Abe offers KL help with high-speed rail

Malaysian Prime Minister Najib Razak greeting Japanese Prime Minister Shinzo Abe after a state ceremony held to welcome the latter yesterday at Putrajaya, outside Kuala Lumpur.

MALAYSIA - Japanese Prime Minister Shinzo Abe offered to help Malaysia build a high-speed rail system as the two countries reaffirmed 56 years of mutual cooperation.

Mr Abe, kicking off his South-east Asia tour with an overnight trip to Malaysia, said at a press conference on Thursday that Japan could help with green and water technology as well.

He said: "Malaysia and Japan agree to cooperate in high technology, with Japan providing the technology in the construction of high-speed rail, water and waste treatment systems."

The high-speed rail link is part of a Singapore-Malaysia agreement inked in February to cut travel time between the city-state and Kuala Lumpur to 90 minutes. It is due to be completed in 2020.

Mr Abe's trip to Malaysia was his second visit; he was last here in 2007. Returned to power in December, he is due to visit Singapore and the Philippines next.

His trip to Malaysia coincided with Japan's entry as the 12th member of the Trans-Pacific Partnership (TPP) free trade talks. The TPP ended its 18th session here in Kota Kinabalu.

Malaysian Prime Minister Najib Razak noted that Japan is Malaysia's second-largest trading partner in East Asia after China, and its third most important trading partner globally.

Japan accounted for nearly 12 per cent of Malaysia's total trade from January to May last year, or RM61.5 billion (S$24.3 billion) of the RM538.6 billion generated.

Datuk Seri Najib invited Japanese financial firms to venture into Malaysia's fast-growing Islamic finance sector, with Malaysia providing technical know-how.

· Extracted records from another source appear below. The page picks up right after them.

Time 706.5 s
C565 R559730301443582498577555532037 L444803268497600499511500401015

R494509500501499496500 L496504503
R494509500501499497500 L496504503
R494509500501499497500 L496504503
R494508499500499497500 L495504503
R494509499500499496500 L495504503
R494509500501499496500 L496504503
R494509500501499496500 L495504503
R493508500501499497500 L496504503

Over the years, Japanese investments in the country have moved from manufacturing to services. Almost 600 of the 1,400 or so Japan-linked firms in Malaysia are involved in the services sector, notably finance and insurance, retail and logistics services, said economics analyst Steven Wong at Malaysia's Institute of Strategic and International Studies.

"But now, both governments have prioritised energy and green technology, which could be on the cards in future," he told The Straits Times.

Meanwhile, more than 650 officials from the United States, Australia, New Zealand, Japan, Malaysia, Peru, Chile, Canada, Singapore, Vietnam, Mexico and Brunei concluded their 10-day TPP negotiations here on Thursday.

Malaysia's chief negotiator, Mr J. Jayasiri, said at a press conference on Thursday that the talks had entered their "more difficult and sensitive" stage, although lead negotiators are optimistic of a conclusion by the year-end.

The secretive nature of the talks has drawn protests in Malaysia, most notably from former premier Mahathir Mohamad, who says the trade pact would allow large multinational companies to dominate the markets of small countries.

Mr Jayasiri said the Malaysian government will soon make more information public, while the country's trade minister has said the government will withdraw from the talks if the outcome is not favourable to Malaysia.

Consumer groups and trade unionists say they still harbour doubts.

"We are not clear about Malaysia's direction. We're dependent on bits and pieces," Datuk Paul Selvaraj, who heads the Federation of Malaysian Consumer Associations, told The Straits Times.